WASHINGTON (AP) — Ten former NFL players were charged in a multimillion-dollar scheme to defraud the league’s health care benefit program by submitting false claims for medical equipment, including devices used on horses, the Justice Department said Thursday.
The players were charged in two separate indictments filed in federal court in Kentucky, accusing them of conspiracy, wire fraud and healthcare fraud.
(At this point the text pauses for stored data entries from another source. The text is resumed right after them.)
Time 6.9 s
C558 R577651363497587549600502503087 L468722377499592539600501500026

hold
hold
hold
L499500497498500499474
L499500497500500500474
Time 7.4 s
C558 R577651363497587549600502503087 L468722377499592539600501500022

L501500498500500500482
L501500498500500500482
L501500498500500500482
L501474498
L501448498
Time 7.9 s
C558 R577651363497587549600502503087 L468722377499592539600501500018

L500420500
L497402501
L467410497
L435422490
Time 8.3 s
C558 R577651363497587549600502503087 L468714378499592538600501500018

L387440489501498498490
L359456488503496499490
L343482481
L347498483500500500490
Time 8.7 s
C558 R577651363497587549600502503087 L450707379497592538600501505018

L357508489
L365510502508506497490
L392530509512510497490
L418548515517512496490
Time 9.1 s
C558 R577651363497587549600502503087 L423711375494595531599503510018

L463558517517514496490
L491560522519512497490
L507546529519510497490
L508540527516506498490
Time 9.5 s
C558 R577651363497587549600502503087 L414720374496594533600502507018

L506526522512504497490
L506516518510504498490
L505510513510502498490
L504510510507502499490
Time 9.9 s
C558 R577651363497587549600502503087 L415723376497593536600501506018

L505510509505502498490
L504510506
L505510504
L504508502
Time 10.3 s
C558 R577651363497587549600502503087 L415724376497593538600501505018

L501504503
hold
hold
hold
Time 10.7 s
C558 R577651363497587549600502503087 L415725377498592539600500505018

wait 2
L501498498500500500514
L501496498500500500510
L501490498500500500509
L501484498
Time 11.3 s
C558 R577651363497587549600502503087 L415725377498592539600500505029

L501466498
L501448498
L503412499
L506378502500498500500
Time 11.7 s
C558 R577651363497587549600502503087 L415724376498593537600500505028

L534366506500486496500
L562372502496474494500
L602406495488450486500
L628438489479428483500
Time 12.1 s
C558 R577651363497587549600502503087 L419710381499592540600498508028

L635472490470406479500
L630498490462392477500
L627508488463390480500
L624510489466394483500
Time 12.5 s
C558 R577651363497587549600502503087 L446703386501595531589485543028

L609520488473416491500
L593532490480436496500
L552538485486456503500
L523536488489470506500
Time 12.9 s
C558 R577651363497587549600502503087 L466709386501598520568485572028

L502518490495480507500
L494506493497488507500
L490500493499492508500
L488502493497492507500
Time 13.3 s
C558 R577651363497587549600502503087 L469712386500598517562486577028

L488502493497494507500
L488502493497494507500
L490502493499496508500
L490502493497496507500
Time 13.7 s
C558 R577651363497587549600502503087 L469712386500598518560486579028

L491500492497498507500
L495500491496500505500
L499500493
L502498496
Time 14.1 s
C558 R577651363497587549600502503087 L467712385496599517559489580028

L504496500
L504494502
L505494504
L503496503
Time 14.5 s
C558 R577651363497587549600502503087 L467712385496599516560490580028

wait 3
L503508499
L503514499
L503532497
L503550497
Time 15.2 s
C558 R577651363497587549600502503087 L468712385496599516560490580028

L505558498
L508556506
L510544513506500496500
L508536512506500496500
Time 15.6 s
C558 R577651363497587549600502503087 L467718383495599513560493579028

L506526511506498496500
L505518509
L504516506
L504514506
Prosecutors allege they submitted nearly $4 million in phony claims, leading to payouts of about $3.4 million between June 2017 and December 2018.
Those charged include five former players on the Washington Redskins, including Clinton Portis and Carlos Rogers.
Prosecutors allege the players targeted the Gene Upshaw NFL Player Health Reimbursement Account Plan, which was established as part of a collective bargaining agreement in 2006. It provides tax-free reimbursement of out-of-pocket medical care expenses that were not covered by insurance and that were incurred by former players, their spouses and dependents.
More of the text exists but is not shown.